Christopher D. Manning & Hinrich Schuetze (1999) Foundations of Statistical Natural Language Processing, MIT Press, Massachusetts, US, Pp. 680 Hard $60
Reviewed by Richard Evans, Research Assistant, Computational Linguistics Research Group, University of Wolverhampton, UK
SYNOPSIS
The book provides an introduction to the field of Statistical Natural Language Processing. Aimed at graduate students and researchers, it should also be seen as a valuable teaching aid for courses in computational linguistics. Deriving mathematical formulae from basic principles with reference to specific language processing tasks prevents the descriptions from becoming too dry. At all points the material is thoroughly reinforced with the relevant linguistic examples. The authors succeed in ensuring that the material is relevant and interesting, one of the most important yet difficult criteria to meet when teaching statistics. The book has been written in LaTeX and has the format commonly associated with such documents. One useful stylistic feature is that as important terms are introduced to the text, they are printed in the margin, which makes it easy to scan the text for topics of interest. These terms are also listed in the index. Each chapter is concluded by a fairly thorough 'Further Reading' section and a set of exercises with tasks of varying difficulty. Several of the chapters are also broken up by small sets of exercises. The book concludes with a 44 page bibliography and 23 page index.
Part I Preliminaries
Chapter 1 sets out the empiricist standpoint adopted throughout the volume, providing a critique of rationalist views on linguistics. The points concerning weaknesses with the 'categorical judgment' approach to linguistics exemplified by the work of Chomsky are convincingly made with illustrative examples (section 1.2.1).

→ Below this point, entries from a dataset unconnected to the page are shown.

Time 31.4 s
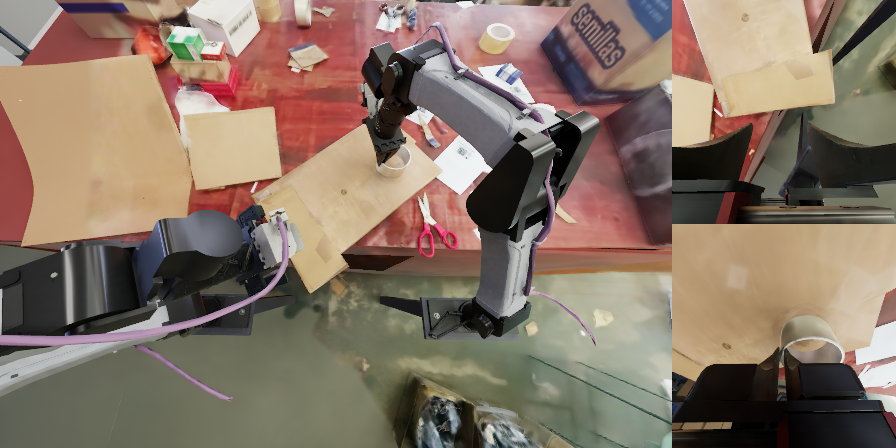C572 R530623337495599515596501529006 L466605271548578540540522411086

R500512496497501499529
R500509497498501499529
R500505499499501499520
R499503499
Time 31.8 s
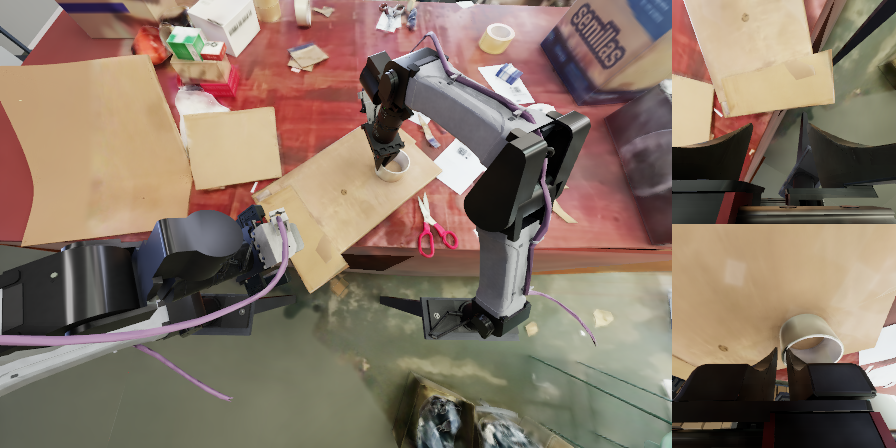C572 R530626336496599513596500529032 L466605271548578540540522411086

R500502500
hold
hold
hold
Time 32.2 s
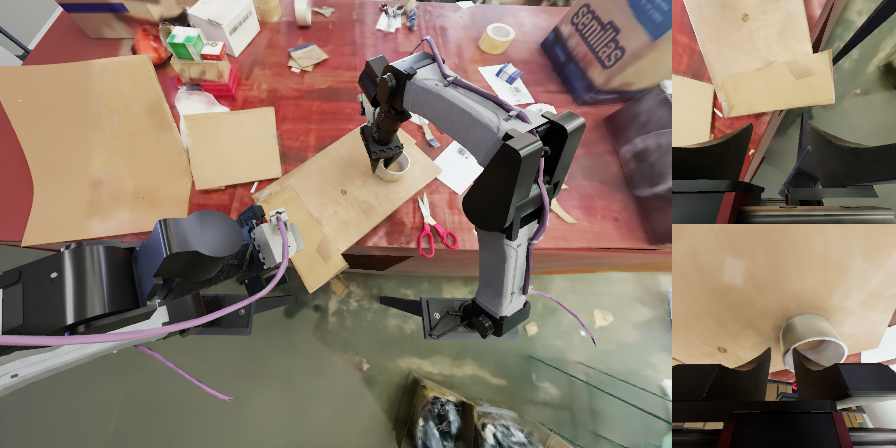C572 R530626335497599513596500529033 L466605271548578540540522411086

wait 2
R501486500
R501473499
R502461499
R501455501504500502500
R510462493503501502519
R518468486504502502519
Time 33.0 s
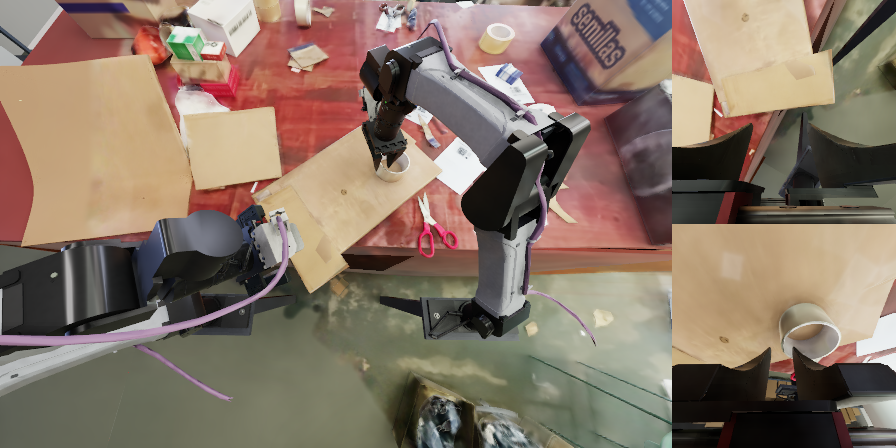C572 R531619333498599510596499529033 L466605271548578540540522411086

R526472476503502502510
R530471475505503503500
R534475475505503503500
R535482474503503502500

Chapter 2 provides a self-contained introduction to the mathematical foundations of the ensuing material. It is divided into two parts, one on probability theory and the other on information theory. The section on probability theory includes the notions of conditional probability, Bayes theorem, random variables (functions that map all the possible outcomes of an event to a probability score), joint and conditional distributions, Bayesian updating (where our statistical expectation estimates are influenced by our prior beliefs about what those expectations should be) and Bayesian decision theory. The section on Information Theory covers Entropy (defined both as the amount of information contained in a random variable and also as a measure of the average amount of information required to describe an outcome of that variable), Mutual Information (the amount of information that one random variable contains about another) and Noisy Channel models (in which the output from a communication channel has a probability of differing from the input to that channel), among others.
Chapter 3 provides a self-contained introduction to the linguistic (largely syntactic) theory that will be used in subsequent chapters. Here we have an introduction to parts of speech, phrase structure and brief descriptions of morphology, semantics and pragmatics. The introduction is quite detailed and the authors have not been afraid to present some quite difficult examples (complex NPs and the like). Having said this, there is not much coverage of analyses above the level of the sentence but this is reflective of the field itself. In combination with chapter 2, a basic statistical and linguistic toolkit has been formed upon which the ensuing approaches will depend. Later chapters do introduce further statistical methods, but it is to chapters 2 and 3 that the reader will return for the fundamentals. Chapter 4 introduces the notion of corpus-based work and provides an overview of the low level formatting issues that must be addressed when using documents as an information source for further processing (section 4.2). This chapter usefully provides details about organisations that can be contacted in order to obtain these crucial resources (table 4.1). There is also discussion of the SGML encoding that is important for much current work (section 4.3).
Part II Words
Chapter 5 examines collocations and simple term extraction using Mutual Information (2.2.3) methods. There is some brief discussion of proper name recognition (sections 5.5 and 5.6), but a failure to highlight the particular problems associated with that subject. For instance the Named Entity Recognition task that has challenged participants in the MUC conferences is not mentioned, nor any of the approaches taken to address the problem (Mikheev, Grover & Moens 1998). This chapter also covers the notions of hypothesis testing and significance (section 5.3).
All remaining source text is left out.